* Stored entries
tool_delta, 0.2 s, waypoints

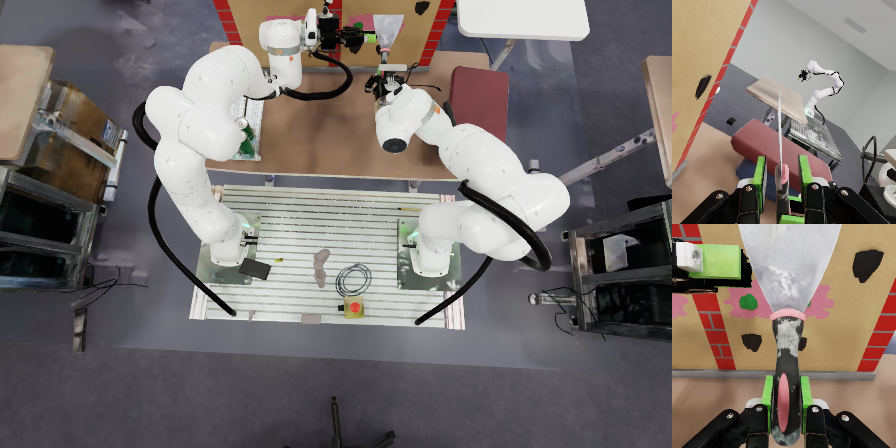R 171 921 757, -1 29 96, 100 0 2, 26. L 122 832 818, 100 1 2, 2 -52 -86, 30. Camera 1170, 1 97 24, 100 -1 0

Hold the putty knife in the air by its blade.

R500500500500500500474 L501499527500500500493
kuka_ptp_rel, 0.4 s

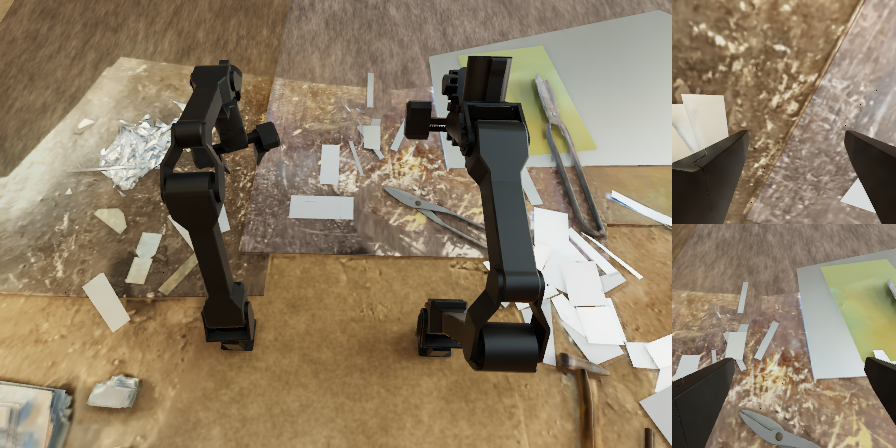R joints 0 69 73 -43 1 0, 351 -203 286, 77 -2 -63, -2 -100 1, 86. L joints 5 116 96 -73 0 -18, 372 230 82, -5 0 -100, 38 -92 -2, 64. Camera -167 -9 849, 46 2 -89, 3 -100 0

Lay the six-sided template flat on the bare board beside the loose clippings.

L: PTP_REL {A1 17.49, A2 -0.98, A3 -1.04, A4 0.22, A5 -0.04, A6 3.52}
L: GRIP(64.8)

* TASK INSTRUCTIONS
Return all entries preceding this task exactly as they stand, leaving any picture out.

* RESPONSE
tool_delta, 0.2 s, waypoints

R 171 921 757, -1 29 96, 100 0 2, 26. L 122 832 818, 100 1 2, 2 -52 -86, 30. Camera 1170, 1 97 24, 100 -1 0

Hold the putty knife in the air by its blade.

R500500500500500500474 L501499527500500500493
kuka_ptp_rel, 0.4 s

R joints 0 69 73 -43 1 0, 351 -203 286, 77 -2 -63, -2 -100 1, 86. L joints 5 116 96 -73 0 -18, 372 230 82, -5 0 -100, 38 -92 -2, 64. Camera -167 -9 849, 46 2 -89, 3 -100 0

Lay the six-sided template flat on the bare board beside the loose clippings.

L: PTP_REL {A1 17.49, A2 -0.98, A3 -1.04, A4 0.22, A5 -0.04, A6 3.52}
L: GRIP(64.8)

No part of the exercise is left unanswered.